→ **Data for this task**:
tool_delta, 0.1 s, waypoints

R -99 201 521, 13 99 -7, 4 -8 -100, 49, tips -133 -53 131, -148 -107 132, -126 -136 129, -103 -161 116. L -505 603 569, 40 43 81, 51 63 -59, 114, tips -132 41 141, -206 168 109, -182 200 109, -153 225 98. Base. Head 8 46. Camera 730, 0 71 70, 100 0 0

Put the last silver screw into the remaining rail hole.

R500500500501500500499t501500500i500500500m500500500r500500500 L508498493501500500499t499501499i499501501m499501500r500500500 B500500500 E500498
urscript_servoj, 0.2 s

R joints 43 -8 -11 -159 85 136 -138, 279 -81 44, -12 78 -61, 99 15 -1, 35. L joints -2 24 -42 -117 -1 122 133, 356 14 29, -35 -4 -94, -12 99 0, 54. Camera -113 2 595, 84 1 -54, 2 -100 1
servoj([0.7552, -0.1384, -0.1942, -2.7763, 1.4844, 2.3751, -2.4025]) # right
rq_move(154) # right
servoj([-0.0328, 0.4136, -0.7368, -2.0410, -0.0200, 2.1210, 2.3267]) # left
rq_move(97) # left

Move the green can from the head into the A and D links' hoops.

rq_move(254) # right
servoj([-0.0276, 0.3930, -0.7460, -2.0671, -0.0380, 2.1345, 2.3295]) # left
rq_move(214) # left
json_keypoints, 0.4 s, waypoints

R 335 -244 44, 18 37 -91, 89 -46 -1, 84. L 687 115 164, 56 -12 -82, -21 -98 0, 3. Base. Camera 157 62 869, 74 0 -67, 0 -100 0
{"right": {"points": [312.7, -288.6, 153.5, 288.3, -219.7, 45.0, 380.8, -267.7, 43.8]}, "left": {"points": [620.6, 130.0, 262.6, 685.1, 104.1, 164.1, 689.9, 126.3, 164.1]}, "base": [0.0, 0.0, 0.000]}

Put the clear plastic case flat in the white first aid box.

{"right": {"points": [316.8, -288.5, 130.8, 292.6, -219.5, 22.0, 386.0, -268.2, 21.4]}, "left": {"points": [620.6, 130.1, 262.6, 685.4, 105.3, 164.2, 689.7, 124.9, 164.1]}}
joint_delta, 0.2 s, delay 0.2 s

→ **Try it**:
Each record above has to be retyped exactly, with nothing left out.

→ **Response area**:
tool_delta, 0.1 s, waypoints

R -99 201 521, 13 99 -7, 4 -8 -100, 49, tips -133 -53 131, -148 -107 132, -126 -136 129, -103 -161 116. L -505 603 569, 40 43 81, 51 63 -59, 114, tips -132 41 141, -206 168 109, -182 200 109, -153 225 98. Base. Head 8 46. Camera 730, 0 71 70, 100 0 0

Put the last silver screw into the remaining rail hole.

R500500500501500500499t501500500i500500500m500500500r500500500 L508498493501500500499t499501499i499501501m499501500r500500500 B500500500 E500498
urscript_servoj, 0.2 s

R joints 43 -8 -11 -159 85 136 -138, 279 -81 44, -12 78 -61, 99 15 -1, 35. L joints -2 24 -42 -117 -1 122 133, 356 14 29, -35 -4 -94, -12 99 0, 54. Camera -113 2 595, 84 1 -54, 2 -100 1
servoj([0.7552, -0.1384, -0.1942, -2.7763, 1.4844, 2.3751, -2.4025]) # right
rq_move(154) # right
servoj([-0.0328, 0.4136, -0.7368, -2.0410, -0.0200, 2.1210, 2.3267]) # left
rq_move(97) # left

Move the green can from the head into the A and D links' hoops.

rq_move(254) # right
servoj([-0.0276, 0.3930, -0.7460, -2.0671, -0.0380, 2.1345, 2.3295]) # left
rq_move(214) # left
json_keypoints, 0.4 s, waypoints

R 335 -244 44, 18 37 -91, 89 -46 -1, 84. L 687 115 164, 56 -12 -82, -21 -98 0, 3. Base. Camera 157 62 869, 74 0 -67, 0 -100 0
{"right": {"points": [312.7, -288.6, 153.5, 288.3, -219.7, 45.0, 380.8, -267.7, 43.8]}, "left": {"points": [620.6, 130.0, 262.6, 685.1, 104.1, 164.1, 689.9, 126.3, 164.1]}, "base": [0.0, 0.0, 0.000]}

Put the clear plastic case flat in the white first aid box.

{"right": {"points": [316.8, -288.5, 130.8, 292.6, -219.5, 22.0, 386.0, -268.2, 21.4]}, "left": {"points": [620.6, 130.1, 262.6, 685.4, 105.3, 164.2, 689.7, 124.9, 164.1]}}
joint_delta, 0.2 s, delay 0.2 s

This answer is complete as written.